Así estuvieron trabajando en un próspero comercio hasta que conoció a mi abuela Isabel Casasola que también era española, pero de otra región, y su familia llevaba en México desde que ella tenía dos añitos. Tuvo una muy buena oferta por su comercio y lo vendió. Compró otro local en lo más céntrico y selecto de México y puso una peletería que pronto gozó de gran prestigio. México era una ciudad de gran inseguridad y delincuencia, de hecho, mi abuelo sufrió varios robos en sus establecimientos.

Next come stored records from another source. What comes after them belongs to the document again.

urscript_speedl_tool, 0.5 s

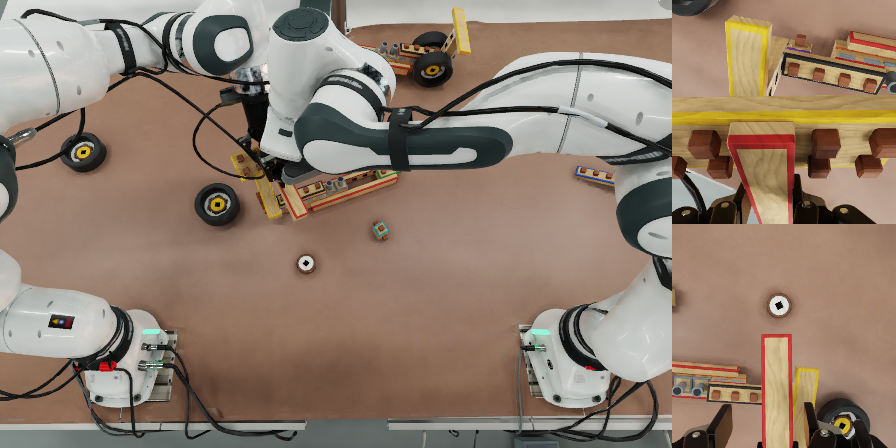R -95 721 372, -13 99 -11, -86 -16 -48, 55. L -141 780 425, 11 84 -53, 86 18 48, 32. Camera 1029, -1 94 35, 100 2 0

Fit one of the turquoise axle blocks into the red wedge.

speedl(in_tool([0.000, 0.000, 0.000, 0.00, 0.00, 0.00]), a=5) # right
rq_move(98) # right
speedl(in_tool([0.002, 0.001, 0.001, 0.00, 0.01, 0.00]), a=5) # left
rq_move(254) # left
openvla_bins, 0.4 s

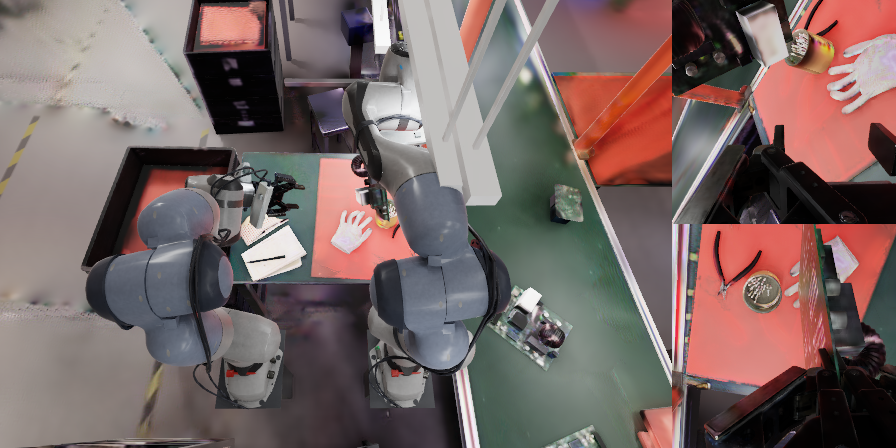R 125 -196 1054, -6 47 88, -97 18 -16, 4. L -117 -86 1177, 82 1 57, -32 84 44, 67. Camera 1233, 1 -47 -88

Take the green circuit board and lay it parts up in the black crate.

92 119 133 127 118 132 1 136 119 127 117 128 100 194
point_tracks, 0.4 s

A estas alturas ya habían nacido mi padre José Ruiloba y mi tía Gloria. A mi padre estuvieron a punto de raptarlo pues era un niño muy guapo, rubito y muy blanquito y en México los niños con estas características eran asiduamente robados para ser vendidos en Estados Unidos a familias que no los podían tener. Mi abuelo ante tanta delincuencia e inseguridad ya no se encontraba cómodo en ese país y decidió vender sus bienes y regresar a España con su familia. Le dijo a su hermano que se regresara con ellos que aquel era un país muy inseguro. Pero su hermano no quiso regresar y allí formó su familia y salvo algunas ocasiones que regresó de visita a España, allí se quedó. Eso sí, al ver su imposibilidad de ser enterrado en España, encargó unas bolsas de tierra española que lo cubrieron para siempre. Mi abuelo y su familia embarcaron en el transatlántico que les regresaría a España, pero cuando estaban en alta mar, estalló la guerra civil española y no pudieron atracar en ningún puerto español. Atracaron en un puerto inglés y estuvieron casi tres años por toda Europa, hospedándose en hoteles hasta que pudieron entrar en España, acabada la guerra civil.

Una vez en España, regresaron a su pueblo de Villacarriedo, donde se instalaron y pusieron su negocio.